Después de Versalles, Francia entabló negociaciones bilaterales con los Estados Unidos para restaurar las relaciones entre antiguos aliados, las cuales se habían visto erosionadas en gran parte debido a la negativa de Estados Unidos de perdonar a Francia su deuda de guerra, lo que, en sí mismo, estaba relacionado con las reparaciones alemanas vinculadas al Tratado. Estas negociaciones supusieron un punto de inflexión en la proscripción de la fuerza armada. El pacto multilateral Kellogg-Briand de 1928, firmado fuera del marco de la Sociedad de Naciones por Alemania, Francia, los Estados Unidos y más de 60 países adicionales, ilegalizó el uso de la fuerza como forma de arreglo de las controversias internacionales. Si bien los signatarios no se atuvieron a su letra, el Pacto Kellogg-Briand es, no obstante, un importante precedente para el derecho penal internacional.

El Pacto y el Tratado de Versalles fueron citados, junto a muchos otros tratados, por el Tribunal de Nuremberg y sus fiscales para fundamentar el hecho de que el cargo de agresión era concordante con el derecho internacional en vigor así como con los principios de un juicio justo.
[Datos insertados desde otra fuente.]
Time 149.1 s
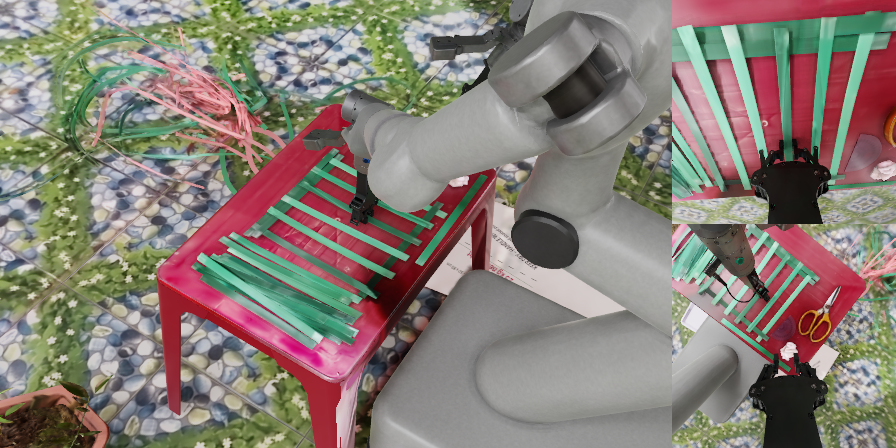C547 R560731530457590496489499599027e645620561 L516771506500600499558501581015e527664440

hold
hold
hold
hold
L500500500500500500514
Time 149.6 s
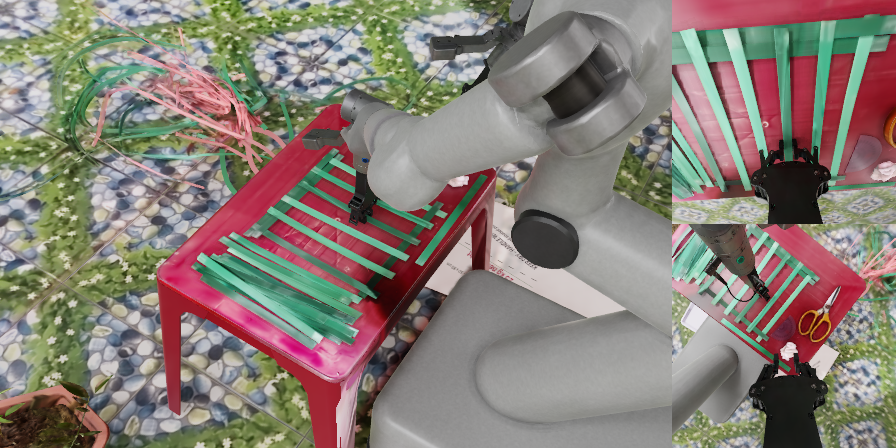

En su informe de 6 junio de 1945 al presidente Truman, el juez Robert Jackson, en licencia de la Corte Suprema de los Estados Unidos para poder ejercer como Fiscal Jefe por los Estados Unidos ante el Tribunal, condenó "los estériles legalismos desarrollados en la era del imperialismo con el propósito de tornar la guerra respetable"... Hizo un llamamiento al sentido común y a una aplicación más firme del derecho regulador de la conducta internacional, "de forma que la guerra resulte menos atractiva a quienes tienen a gobiernos y al destino de los pueblos en su mano". Los jueces del TMI reconocieron que el derecho no es estático, sino que ha de evolucionar para responder a las necesidades de un mundo cambiante. La guerra de agresión, que hasta entonces había sido un derecho nacional, era ahora condenada jurídicamente como crimen internacional. El derecho internacional daba con ello un notable paso adelante.
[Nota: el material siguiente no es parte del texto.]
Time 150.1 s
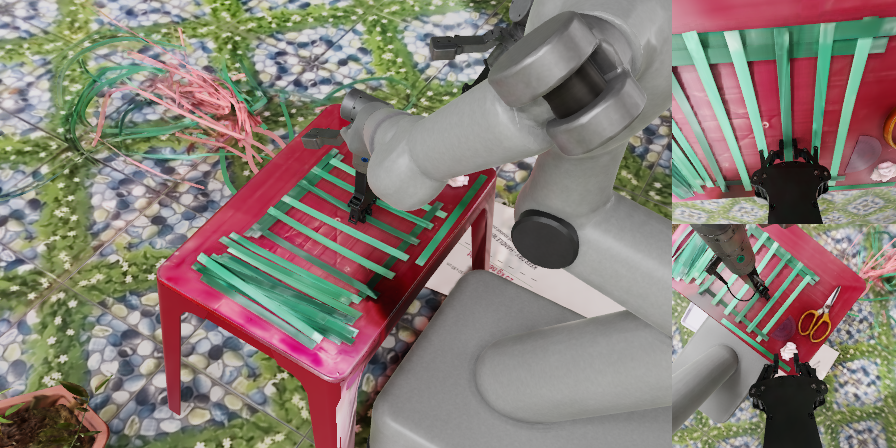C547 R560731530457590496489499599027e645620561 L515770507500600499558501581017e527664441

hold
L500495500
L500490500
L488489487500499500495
En diciembre de 1946, la primera Asamblea General de las Naciones Unidas afirmó unánimemente la validez del juicio y las sentencias del TMI, que fueron seguidas de una serie de procedimientos subsiguientes en Nuremberg y de los juicios por crímenes de guerra en Tokio. En 1947, la Asamblea dispuso la creación de comisiones para la redacción de un Código de Crímenes contra la Paz y la Seguridad de la Humanidad -un código que debía basarse expresamente en los principios de Nuremberg- y para preparar el establecimiento de una Jurisdicción Penal Internacional permanente para el enjuiciamiento de quienes violaran el nuevo código penal previsto. Las idealistas aspiraciones de las Naciones Unidas en aras del imperio del derecho chocaron pronto con la realidad política. Naciones y grupos con orígenes nacionales, políticos, religiosos y étnicos diferentes tenían diferentes percepciones de lo que era justo y correcto. Además, como precio por unirse al esfuerzo colectivo de las Naciones Unidas, los miembros permanentes del Consejo de Seguridad se habían reservado un poder de veto injusto: cualquiera de los cinco podía bloquear cualquier acción en aplicación de tales principios.
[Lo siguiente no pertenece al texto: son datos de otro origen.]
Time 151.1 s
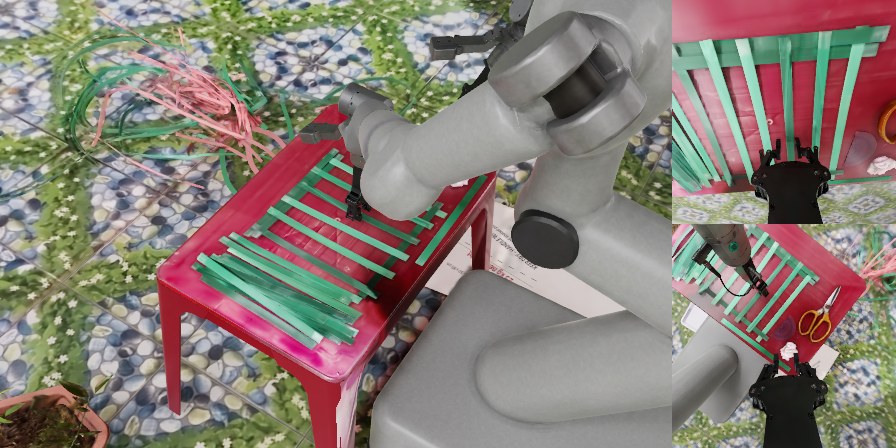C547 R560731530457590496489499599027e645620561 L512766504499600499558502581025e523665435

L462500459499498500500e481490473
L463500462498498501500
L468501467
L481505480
Se esgrimió el argumento de que una Corte Penal Internacional no era necesaria hasta que no se llegara a un acuerdo sobre un Código de Crímenes que tal Corte aplicara. Este Código no podía dejar fuera el crimen consistente en realizar guerras de agresión que la Sentencia de Nuremberg había calificado como "el crimen supremo internacional". Se decía que hasta que la agresión no fuera definida más específicamente, no podía ser incluida en un estatuto penal concreto. De hecho, la Asamblea General determinó que la formulación de un estatuto penal debía suspenderse hasta que se llegara a una definición. Definir "agresión" era la tarea clave para desbloquear los trabajos en torno a un Código y a la Corte Penal, el pasaporte hacia el orden pergeñado en Nuremberg. Este proyecto de definición sobrevivió durante los años inmediatamente posteriores al Tribunal de Nuremberg a pesar de pronunciadas dificultades.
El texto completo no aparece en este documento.